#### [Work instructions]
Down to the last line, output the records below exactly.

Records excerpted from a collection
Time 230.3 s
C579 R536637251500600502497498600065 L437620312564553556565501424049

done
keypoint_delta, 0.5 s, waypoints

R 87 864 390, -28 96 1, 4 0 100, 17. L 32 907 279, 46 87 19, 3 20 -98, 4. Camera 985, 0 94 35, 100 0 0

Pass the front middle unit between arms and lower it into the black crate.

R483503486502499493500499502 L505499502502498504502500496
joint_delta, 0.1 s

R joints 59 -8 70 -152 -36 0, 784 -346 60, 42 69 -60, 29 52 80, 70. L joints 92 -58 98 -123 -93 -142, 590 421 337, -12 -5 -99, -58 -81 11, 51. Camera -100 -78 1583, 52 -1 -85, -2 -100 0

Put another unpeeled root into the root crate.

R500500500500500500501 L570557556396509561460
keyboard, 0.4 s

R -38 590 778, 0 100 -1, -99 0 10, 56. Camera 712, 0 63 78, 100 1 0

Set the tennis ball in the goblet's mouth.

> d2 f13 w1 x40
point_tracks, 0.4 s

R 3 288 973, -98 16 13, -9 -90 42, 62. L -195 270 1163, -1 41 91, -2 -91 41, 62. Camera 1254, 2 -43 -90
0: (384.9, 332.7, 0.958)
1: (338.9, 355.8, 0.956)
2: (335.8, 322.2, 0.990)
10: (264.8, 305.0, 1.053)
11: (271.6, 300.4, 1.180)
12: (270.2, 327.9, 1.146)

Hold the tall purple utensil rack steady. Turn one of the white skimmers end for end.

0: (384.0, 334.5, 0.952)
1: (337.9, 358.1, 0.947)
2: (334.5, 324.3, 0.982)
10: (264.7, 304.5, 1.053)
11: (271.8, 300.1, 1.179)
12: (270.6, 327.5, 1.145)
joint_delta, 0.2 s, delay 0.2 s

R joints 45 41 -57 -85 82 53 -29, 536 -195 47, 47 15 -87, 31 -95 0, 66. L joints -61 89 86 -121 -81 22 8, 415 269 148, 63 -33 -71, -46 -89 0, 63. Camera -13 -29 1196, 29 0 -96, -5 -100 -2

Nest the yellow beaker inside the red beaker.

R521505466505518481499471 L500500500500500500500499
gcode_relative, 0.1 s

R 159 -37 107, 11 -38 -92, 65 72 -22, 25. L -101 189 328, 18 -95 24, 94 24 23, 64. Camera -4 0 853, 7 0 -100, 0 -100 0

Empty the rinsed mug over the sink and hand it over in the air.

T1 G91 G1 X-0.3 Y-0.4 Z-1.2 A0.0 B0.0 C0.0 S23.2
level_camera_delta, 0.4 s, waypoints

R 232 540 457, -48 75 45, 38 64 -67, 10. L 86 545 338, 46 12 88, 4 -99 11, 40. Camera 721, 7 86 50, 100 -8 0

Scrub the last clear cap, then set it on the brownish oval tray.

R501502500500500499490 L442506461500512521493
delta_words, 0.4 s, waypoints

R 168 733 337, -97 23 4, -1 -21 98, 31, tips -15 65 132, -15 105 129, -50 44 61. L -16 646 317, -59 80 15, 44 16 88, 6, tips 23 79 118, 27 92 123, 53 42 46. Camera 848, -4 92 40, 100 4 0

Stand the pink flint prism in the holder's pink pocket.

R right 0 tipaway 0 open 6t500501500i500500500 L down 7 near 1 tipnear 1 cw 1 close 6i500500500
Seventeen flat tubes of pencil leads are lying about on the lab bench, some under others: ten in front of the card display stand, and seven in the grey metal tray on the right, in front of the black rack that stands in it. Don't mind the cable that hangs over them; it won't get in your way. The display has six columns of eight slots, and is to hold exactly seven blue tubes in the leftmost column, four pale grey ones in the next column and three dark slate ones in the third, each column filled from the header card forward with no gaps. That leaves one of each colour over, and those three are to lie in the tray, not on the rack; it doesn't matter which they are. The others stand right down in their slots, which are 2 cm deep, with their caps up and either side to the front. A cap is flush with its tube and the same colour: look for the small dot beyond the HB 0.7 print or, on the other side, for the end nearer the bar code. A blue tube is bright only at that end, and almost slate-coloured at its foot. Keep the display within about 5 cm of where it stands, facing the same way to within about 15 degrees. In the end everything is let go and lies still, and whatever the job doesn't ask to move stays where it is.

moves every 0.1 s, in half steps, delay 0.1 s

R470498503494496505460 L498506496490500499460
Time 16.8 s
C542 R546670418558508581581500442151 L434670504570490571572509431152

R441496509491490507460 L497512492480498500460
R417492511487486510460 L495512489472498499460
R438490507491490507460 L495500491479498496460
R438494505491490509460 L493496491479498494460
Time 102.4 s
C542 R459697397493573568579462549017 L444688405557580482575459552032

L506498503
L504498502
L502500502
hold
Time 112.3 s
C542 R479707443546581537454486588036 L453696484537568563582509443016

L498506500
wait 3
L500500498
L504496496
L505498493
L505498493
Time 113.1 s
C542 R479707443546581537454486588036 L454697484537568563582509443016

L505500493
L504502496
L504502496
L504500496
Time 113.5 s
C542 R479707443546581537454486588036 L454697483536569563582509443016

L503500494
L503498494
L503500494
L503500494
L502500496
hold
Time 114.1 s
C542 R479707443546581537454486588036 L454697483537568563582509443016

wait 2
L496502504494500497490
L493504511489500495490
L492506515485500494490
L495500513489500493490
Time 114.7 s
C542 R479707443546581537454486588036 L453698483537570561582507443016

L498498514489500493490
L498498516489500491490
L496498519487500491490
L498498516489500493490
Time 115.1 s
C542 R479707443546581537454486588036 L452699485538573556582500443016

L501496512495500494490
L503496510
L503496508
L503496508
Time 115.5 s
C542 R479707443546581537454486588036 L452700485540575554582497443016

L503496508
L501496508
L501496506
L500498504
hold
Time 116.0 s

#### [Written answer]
Time 230.3 s
C579 R536637251500600502497498600065 L437620312564553556565501424049

done
keypoint_delta, 0.5 s, waypoints

R 87 864 390, -28 96 1, 4 0 100, 17. L 32 907 279, 46 87 19, 3 20 -98, 4. Camera 985, 0 94 35, 100 0 0

Pass the front middle unit between arms and lower it into the black crate.

R483503486502499493500499502 L505499502502498504502500496
joint_delta, 0.1 s

R joints 59 -8 70 -152 -36 0, 784 -346 60, 42 69 -60, 29 52 80, 70. L joints 92 -58 98 -123 -93 -142, 590 421 337, -12 -5 -99, -58 -81 11, 51. Camera -100 -78 1583, 52 -1 -85, -2 -100 0

Put another unpeeled root into the root crate.

R500500500500500500501 L570557556396509561460
keyboard, 0.4 s

R -38 590 778, 0 100 -1, -99 0 10, 56. Camera 712, 0 63 78, 100 1 0

Set the tennis ball in the goblet's mouth.

> d2 f13 w1 x40
point_tracks, 0.4 s

R 3 288 973, -98 16 13, -9 -90 42, 62. L -195 270 1163, -1 41 91, -2 -91 41, 62. Camera 1254, 2 -43 -90
0: (384.9, 332.7, 0.958)
1: (338.9, 355.8, 0.956)
2: (335.8, 322.2, 0.990)
10: (264.8, 305.0, 1.053)
11: (271.6, 300.4, 1.180)
12: (270.2, 327.9, 1.146)

Hold the tall purple utensil rack steady. Turn one of the white skimmers end for end.

0: (384.0, 334.5, 0.952)
1: (337.9, 358.1, 0.947)
2: (334.5, 324.3, 0.982)
10: (264.7, 304.5, 1.053)
11: (271.8, 300.1, 1.179)
12: (270.6, 327.5, 1.145)
joint_delta, 0.2 s, delay 0.2 s

R joints 45 41 -57 -85 82 53 -29, 536 -195 47, 47 15 -87, 31 -95 0, 66. L joints -61 89 86 -121 -81 22 8, 415 269 148, 63 -33 -71, -46 -89 0, 63. Camera -13 -29 1196, 29 0 -96, -5 -100 -2

Nest the yellow beaker inside the red beaker.

R521505466505518481499471 L500500500500500500500499
gcode_relative, 0.1 s

R 159 -37 107, 11 -38 -92, 65 72 -22, 25. L -101 189 328, 18 -95 24, 94 24 23, 64. Camera -4 0 853, 7 0 -100, 0 -100 0

Empty the rinsed mug over the sink and hand it over in the air.

T1 G91 G1 X-0.3 Y-0.4 Z-1.2 A0.0 B0.0 C0.0 S23.2
level_camera_delta, 0.4 s, waypoints

R 232 540 457, -48 75 45, 38 64 -67, 10. L 86 545 338, 46 12 88, 4 -99 11, 40. Camera 721, 7 86 50, 100 -8 0

Scrub the last clear cap, then set it on the brownish oval tray.

R501502500500500499490 L442506461500512521493
delta_words, 0.4 s, waypoints

R 168 733 337, -97 23 4, -1 -21 98, 31, tips -15 65 132, -15 105 129, -50 44 61. L -16 646 317, -59 80 15, 44 16 88, 6, tips 23 79 118, 27 92 123, 53 42 46. Camera 848, -4 92 40, 100 4 0

Stand the pink flint prism in the holder's pink pocket.

R right 0 tipaway 0 open 6t500501500i500500500 L down 7 near 1 tipnear 1 cw 1 close 6i500500500
Seventeen flat tubes of pencil leads are lying about on the lab bench, some under others: ten in front of the card display stand, and seven in the grey metal tray on the right, in front of the black rack that stands in it. Don't mind the cable that hangs over them; it won't get in your way. The display has six columns of eight slots, and is to hold exactly seven blue tubes in the leftmost column, four pale grey ones in the next column and three dark slate ones in the third, each column filled from the header card forward with no gaps. That leaves one of each colour over, and those three are to lie in the tray, not on the rack; it doesn't matter which they are. The others stand right down in their slots, which are 2 cm deep, with their caps up and either side to the front. A cap is flush with its tube and the same colour: look for the small dot beyond the HB 0.7 print or, on the other side, for the end nearer the bar code. A blue tube is bright only at that end, and almost slate-coloured at its foot. Keep the display within about 5 cm of where it stands, facing the same way to within about 15 degrees. In the end everything is let go and lies still, and whatever the job doesn't ask to move stays where it is.

moves every 0.1 s, in half steps, delay 0.1 s

R470498503494496505460 L498506496490500499460
Time 16.8 s
C542 R546670418558508581581500442151 L434670504570490571572509431152

R441496509491490507460 L497512492480498500460
R417492511487486510460 L495512489472498499460
R438490507491490507460 L495500491479498496460
R438494505491490509460 L493496491479498494460
Time 102.4 s
C542 R459697397493573568579462549017 L444688405557580482575459552032

L506498503
L504498502
L502500502
hold
Time 112.3 s
C542 R479707443546581537454486588036 L453696484537568563582509443016

L498506500
wait 3
L500500498
L504496496
L505498493
L505498493
Time 113.1 s
C542 R479707443546581537454486588036 L454697484537568563582509443016

L505500493
L504502496
L504502496
L504500496
Time 113.5 s
C542 R479707443546581537454486588036 L454697483536569563582509443016

L503500494
L503498494
L503500494
L503500494
L502500496
hold
Time 114.1 s
C542 R479707443546581537454486588036 L454697483537568563582509443016

wait 2
L496502504494500497490
L493504511489500495490
L492506515485500494490
L495500513489500493490
Time 114.7 s
C542 R479707443546581537454486588036 L453698483537570561582507443016

L498498514489500493490
L498498516489500491490
L496498519487500491490
L498498516489500493490
Time 115.1 s
C542 R479707443546581537454486588036 L452699485538573556582500443016

L501496512495500494490
L503496510
L503496508
L503496508
Time 115.5 s
C542 R479707443546581537454486588036 L452700485540575554582497443016

L503496508
L501496508
L501496506
L500498504
hold
Time 116.0 s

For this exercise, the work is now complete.